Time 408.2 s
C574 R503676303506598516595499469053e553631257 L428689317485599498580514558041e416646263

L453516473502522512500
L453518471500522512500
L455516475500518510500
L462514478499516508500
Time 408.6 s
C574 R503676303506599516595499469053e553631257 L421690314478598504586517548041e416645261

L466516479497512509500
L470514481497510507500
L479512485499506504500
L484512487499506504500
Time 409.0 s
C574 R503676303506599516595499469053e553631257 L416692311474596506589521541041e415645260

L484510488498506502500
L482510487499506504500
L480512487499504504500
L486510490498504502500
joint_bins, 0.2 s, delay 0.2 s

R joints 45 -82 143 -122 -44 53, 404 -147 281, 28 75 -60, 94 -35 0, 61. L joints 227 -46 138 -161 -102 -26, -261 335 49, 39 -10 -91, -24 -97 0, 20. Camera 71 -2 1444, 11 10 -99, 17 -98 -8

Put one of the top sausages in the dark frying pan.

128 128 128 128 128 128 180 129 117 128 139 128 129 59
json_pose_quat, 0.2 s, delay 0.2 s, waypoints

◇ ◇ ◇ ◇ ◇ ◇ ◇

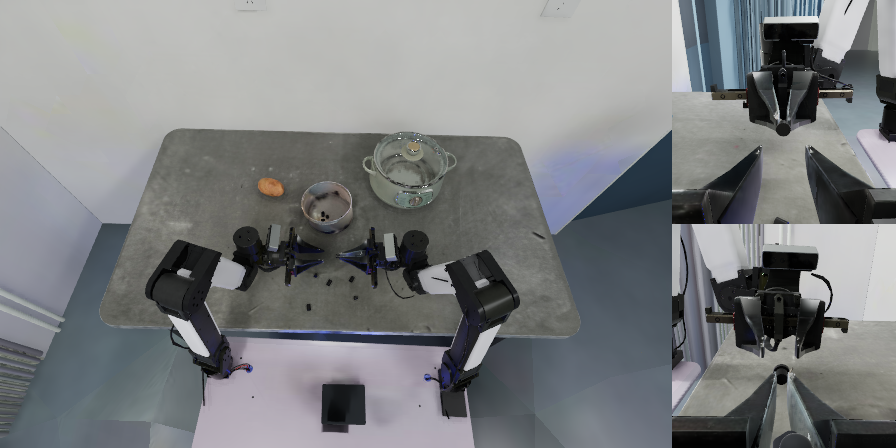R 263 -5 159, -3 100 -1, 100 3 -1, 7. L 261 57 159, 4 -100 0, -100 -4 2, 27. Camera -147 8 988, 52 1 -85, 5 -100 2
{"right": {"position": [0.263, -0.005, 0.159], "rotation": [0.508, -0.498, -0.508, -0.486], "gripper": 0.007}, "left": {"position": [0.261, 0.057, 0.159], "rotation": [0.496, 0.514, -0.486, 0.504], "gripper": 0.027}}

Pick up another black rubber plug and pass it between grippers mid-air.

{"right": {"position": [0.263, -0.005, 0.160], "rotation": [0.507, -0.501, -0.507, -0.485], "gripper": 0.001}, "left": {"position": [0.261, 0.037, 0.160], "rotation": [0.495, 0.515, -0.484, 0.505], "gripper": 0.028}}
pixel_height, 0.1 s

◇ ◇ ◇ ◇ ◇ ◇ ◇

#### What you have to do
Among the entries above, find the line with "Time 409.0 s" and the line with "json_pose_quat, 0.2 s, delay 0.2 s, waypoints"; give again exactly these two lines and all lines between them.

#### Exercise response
Time 409.0 s
C574 R503676303506599516595499469053e553631257 L416692311474596506589521541041e415645260

L484510488498506502500
L482510487499506504500
L480512487499504504500
L486510490498504502500
joint_bins, 0.2 s, delay 0.2 s

R joints 45 -82 143 -122 -44 53, 404 -147 281, 28 75 -60, 94 -35 0, 61. L joints 227 -46 138 -161 -102 -26, -261 335 49, 39 -10 -91, -24 -97 0, 20. Camera 71 -2 1444, 11 10 -99, 17 -98 -8

Put one of the top sausages in the dark frying pan.

128 128 128 128 128 128 180 129 117 128 139 128 129 59
json_pose_quat, 0.2 s, delay 0.2 s, waypoints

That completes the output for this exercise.